Conversely, they do not make a promise unconcernedly but keep their promises like their very life. Similarly, they learn to share duties and responsibilities with their colleagues in charge rather than they do that matter on their own terms, without having a finger in every pie. Their decision-making is willingly clear-cut and free from any regret to come. Most importantly, mature people are in a win-win situation in which they, too, know to forgive themselves and others, seeing that everything in the garden is rosy.

 

Emotional maturity is as important as the above-mentioned physical and mental maturity. Those who are mature can feel the loveship, which is defined from different perspectives, quite well. This means that they have no negative feelings about the loveship with anyone, such as depression, inferiority, anger, revenge, or even hatred. Every loveship naturally comes and goes to anybody for no apparent reason. A thing with some reason will be merely a love-hate relationship or a pleasant feeling. As a person is getting older, dissipation and drinking should be reduced or given up if possible.
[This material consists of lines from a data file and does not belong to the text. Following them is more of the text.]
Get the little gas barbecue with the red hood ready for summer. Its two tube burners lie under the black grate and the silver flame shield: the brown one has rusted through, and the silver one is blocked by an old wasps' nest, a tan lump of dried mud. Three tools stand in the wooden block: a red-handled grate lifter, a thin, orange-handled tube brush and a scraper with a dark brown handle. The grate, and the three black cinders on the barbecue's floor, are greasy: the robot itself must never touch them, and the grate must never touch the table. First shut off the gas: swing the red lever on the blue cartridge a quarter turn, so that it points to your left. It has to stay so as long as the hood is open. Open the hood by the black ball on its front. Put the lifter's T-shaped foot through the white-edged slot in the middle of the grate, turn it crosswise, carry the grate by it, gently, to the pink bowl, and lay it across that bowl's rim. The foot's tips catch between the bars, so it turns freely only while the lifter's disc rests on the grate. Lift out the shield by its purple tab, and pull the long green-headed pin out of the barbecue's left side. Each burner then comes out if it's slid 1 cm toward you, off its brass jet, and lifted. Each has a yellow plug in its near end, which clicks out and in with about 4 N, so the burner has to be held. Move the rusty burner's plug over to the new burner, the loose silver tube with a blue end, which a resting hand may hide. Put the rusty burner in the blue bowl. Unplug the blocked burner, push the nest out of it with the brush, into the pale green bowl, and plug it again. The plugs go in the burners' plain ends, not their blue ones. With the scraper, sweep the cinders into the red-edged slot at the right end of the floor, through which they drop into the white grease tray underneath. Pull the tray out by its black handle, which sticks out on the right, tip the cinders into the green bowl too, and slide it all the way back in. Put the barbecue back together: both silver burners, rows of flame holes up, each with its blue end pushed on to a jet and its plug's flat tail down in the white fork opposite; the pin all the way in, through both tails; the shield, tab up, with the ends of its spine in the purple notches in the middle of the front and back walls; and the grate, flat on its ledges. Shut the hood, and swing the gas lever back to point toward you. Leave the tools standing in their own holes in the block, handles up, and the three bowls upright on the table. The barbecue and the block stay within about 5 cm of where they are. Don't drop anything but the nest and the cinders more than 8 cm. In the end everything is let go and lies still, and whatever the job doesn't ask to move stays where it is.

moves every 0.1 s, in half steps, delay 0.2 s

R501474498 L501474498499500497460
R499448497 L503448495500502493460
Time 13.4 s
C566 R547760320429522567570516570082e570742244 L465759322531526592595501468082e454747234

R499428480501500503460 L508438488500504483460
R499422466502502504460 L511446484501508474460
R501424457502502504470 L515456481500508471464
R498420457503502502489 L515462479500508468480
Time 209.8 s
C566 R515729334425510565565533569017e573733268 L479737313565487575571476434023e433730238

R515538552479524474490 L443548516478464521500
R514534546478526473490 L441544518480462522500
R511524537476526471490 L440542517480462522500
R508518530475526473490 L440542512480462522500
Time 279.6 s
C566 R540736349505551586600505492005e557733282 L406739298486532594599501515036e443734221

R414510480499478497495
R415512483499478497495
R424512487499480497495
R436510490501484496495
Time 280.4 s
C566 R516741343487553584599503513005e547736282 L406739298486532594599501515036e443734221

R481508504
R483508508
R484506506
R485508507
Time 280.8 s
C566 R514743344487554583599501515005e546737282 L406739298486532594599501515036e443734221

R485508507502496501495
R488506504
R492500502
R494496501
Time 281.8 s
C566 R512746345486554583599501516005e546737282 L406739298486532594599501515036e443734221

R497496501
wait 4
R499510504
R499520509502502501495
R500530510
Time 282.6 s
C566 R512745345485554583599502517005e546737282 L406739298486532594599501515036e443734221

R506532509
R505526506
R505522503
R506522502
Mature people enjoy seeking happiness in work, job satisfaction, and interpersonal or intrapersonal peace instead of fun and games. They like passing through everyday life by taking up the religion of their belief, studying literature or language, having pets, domestic farming, and gardening. They show no tremble of fear in the face of life’s hardships and difficulties. Not getting involved in anything, not responding immediately, neglecting undesirable feelings, and doubt-friendly living are other characteristic traits of emotional maturity.

 

Mature people are on good terms with immature ones. A person cannot be said to have been mature unless he gets well with an immature one. Those, who are mature, live together with immature people by putting up with them, laying down strict rules but establishing a give-and-take relationship sometimes, and not losing any personal identity achievement. Often, the immature’s manner gets on mature people’s nerves. At this time, the mature should not fly into a violent temper like the immature. Instead of losing their temper, they philosophically respond to the persons who are not yet as mature as them. Above all, each and every mature individual knows about himself and is also used to treating immature people with consideration – they are nothing to him anymore.